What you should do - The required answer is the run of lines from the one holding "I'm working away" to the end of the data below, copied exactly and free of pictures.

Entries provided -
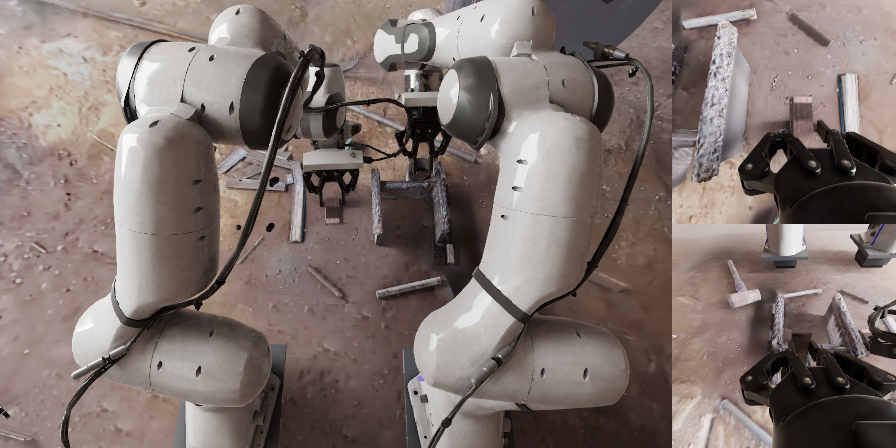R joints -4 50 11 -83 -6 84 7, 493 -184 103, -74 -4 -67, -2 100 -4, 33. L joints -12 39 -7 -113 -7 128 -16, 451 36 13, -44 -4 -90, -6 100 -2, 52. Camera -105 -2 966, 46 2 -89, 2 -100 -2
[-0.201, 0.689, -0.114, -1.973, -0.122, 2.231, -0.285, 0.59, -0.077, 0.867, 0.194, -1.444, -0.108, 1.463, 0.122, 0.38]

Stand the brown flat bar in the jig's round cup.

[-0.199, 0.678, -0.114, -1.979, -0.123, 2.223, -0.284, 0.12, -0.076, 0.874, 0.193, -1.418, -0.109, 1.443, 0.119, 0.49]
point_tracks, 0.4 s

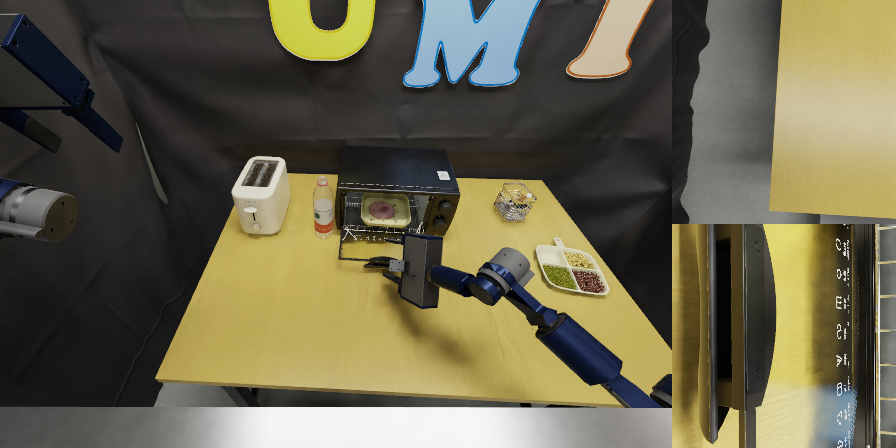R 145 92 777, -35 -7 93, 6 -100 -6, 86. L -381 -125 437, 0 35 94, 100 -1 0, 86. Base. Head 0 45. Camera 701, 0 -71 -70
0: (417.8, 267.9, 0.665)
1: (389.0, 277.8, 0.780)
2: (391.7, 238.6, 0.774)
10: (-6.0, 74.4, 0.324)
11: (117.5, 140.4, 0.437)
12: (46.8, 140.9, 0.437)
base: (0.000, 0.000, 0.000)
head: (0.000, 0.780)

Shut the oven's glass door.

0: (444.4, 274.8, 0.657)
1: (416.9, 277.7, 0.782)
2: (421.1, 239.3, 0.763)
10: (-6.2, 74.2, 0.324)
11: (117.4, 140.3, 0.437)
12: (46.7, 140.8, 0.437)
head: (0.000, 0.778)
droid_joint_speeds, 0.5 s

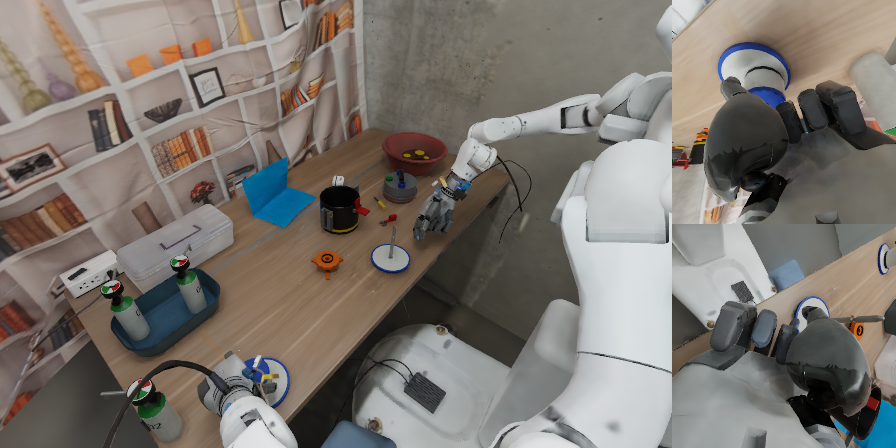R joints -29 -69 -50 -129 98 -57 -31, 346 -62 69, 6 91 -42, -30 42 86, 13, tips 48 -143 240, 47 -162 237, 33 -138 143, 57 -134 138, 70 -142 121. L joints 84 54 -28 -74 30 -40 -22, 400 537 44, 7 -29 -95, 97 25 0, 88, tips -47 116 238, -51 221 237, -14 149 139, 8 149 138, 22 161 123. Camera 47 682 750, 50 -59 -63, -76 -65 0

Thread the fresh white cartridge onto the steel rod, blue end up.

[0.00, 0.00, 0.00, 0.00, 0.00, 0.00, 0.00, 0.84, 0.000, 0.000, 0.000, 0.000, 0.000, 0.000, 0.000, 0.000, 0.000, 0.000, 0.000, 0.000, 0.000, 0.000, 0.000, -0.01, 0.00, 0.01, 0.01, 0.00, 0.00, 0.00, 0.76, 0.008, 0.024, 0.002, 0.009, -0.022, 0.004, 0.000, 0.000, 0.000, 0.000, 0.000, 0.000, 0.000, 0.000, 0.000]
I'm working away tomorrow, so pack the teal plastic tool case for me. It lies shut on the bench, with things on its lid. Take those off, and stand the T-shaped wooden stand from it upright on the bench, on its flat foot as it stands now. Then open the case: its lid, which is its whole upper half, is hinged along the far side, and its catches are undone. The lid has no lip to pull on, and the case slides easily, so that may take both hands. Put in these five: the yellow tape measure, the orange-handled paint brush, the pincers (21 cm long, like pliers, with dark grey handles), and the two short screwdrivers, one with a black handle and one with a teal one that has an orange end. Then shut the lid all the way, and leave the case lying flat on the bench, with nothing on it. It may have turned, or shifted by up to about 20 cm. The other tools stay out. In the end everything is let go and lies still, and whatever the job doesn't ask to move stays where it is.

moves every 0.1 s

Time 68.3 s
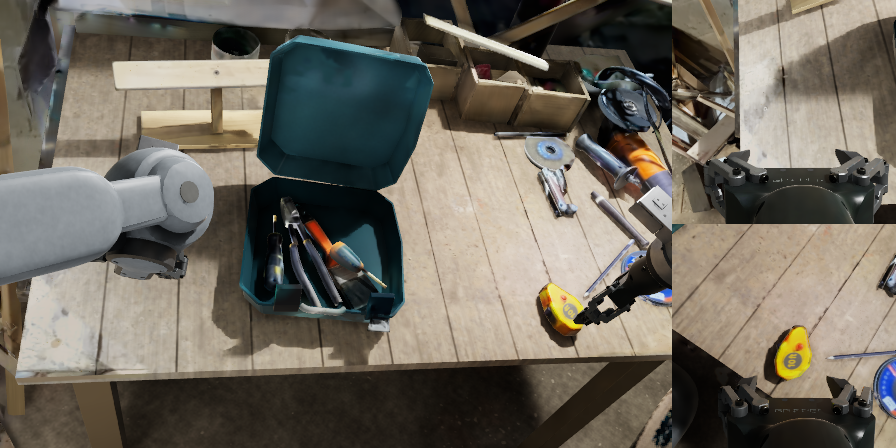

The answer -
I'm working away tomorrow, so pack the teal plastic tool case for me. It lies shut on the bench, with things on its lid. Take those off, and stand the T-shaped wooden stand from it upright on the bench, on its flat foot as it stands now. Then open the case: its lid, which is its whole upper half, is hinged along the far side, and its catches are undone. The lid has no lip to pull on, and the case slides easily, so that may take both hands. Put in these five: the yellow tape measure, the orange-handled paint brush, the pincers (21 cm long, like pliers, with dark grey handles), and the two short screwdrivers, one with a black handle and one with a teal one that has an orange end. Then shut the lid all the way, and leave the case lying flat on the bench, with nothing on it. It may have turned, or shifted by up to about 20 cm. The other tools stay out. In the end everything is let go and lies still, and whatever the job doesn't ask to move stays where it is.

moves every 0.1 s

Time 68.3 s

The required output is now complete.